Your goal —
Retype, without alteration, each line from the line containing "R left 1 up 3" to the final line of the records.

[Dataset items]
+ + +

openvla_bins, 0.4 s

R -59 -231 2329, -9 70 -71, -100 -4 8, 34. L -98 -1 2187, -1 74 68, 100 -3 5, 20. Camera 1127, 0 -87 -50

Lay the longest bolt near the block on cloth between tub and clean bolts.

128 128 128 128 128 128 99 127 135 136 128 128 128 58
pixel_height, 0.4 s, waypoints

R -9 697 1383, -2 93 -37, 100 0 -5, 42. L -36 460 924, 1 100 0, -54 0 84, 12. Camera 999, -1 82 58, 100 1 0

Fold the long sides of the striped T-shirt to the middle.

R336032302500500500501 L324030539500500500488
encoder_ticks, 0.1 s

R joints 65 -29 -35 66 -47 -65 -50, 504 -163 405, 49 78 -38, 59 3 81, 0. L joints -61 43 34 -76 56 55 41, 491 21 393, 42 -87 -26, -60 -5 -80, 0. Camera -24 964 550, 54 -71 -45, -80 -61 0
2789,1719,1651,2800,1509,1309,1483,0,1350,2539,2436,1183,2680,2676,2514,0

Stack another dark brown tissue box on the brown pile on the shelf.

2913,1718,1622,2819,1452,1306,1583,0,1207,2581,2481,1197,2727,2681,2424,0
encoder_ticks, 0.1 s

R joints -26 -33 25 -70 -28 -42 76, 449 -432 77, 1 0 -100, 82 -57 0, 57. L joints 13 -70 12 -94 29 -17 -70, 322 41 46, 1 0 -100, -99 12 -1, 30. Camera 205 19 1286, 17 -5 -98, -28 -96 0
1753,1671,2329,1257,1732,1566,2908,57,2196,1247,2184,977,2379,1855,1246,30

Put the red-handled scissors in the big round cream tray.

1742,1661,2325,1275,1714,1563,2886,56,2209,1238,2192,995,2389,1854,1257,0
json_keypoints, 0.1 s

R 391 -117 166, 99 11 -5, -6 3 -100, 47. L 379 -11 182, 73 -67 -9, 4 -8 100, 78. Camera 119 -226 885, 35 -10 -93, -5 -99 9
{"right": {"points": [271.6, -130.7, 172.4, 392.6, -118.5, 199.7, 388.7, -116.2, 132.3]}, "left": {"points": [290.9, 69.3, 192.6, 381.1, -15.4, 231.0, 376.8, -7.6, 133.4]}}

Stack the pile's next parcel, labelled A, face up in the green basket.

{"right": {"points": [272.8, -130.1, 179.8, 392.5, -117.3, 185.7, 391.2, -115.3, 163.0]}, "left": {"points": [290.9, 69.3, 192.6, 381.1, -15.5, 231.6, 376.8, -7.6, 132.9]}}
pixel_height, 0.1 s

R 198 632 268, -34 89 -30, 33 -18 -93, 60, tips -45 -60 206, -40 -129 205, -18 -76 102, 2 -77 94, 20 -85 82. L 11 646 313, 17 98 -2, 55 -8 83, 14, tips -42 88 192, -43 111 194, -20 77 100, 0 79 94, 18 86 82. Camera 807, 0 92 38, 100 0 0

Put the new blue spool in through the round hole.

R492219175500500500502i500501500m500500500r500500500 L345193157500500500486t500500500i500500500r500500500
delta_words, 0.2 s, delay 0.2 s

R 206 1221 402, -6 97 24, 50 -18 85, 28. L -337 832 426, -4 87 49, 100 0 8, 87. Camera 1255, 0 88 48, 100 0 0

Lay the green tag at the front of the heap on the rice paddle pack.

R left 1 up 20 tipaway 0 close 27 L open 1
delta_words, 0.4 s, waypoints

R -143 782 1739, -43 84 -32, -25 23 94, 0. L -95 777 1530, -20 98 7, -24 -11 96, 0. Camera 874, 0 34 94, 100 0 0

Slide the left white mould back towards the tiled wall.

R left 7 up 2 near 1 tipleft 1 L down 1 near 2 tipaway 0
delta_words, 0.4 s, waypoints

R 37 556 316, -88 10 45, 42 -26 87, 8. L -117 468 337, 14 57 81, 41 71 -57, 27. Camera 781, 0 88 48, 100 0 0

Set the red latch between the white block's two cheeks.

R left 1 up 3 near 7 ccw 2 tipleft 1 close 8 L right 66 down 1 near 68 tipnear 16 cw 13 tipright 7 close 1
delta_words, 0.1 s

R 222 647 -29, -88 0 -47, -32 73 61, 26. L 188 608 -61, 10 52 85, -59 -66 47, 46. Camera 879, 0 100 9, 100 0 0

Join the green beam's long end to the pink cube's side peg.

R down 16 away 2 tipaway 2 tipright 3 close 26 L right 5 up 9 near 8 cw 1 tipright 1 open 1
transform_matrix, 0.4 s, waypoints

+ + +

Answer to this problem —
R left 1 up 3 near 7 ccw 2 tipleft 1 close 8 L right 66 down 1 near 68 tipnear 16 cw 13 tipright 7 close 1
delta_words, 0.1 s

R 222 647 -29, -88 0 -47, -32 73 61, 26. L 188 608 -61, 10 52 85, -59 -66 47, 46. Camera 879, 0 100 9, 100 0 0

Join the green beam's long end to the pink cube's side peg.

R down 16 away 2 tipaway 2 tipright 3 close 26 L right 5 up 9 near 8 cw 1 tipright 1 open 1
transform_matrix, 0.4 s, waypoints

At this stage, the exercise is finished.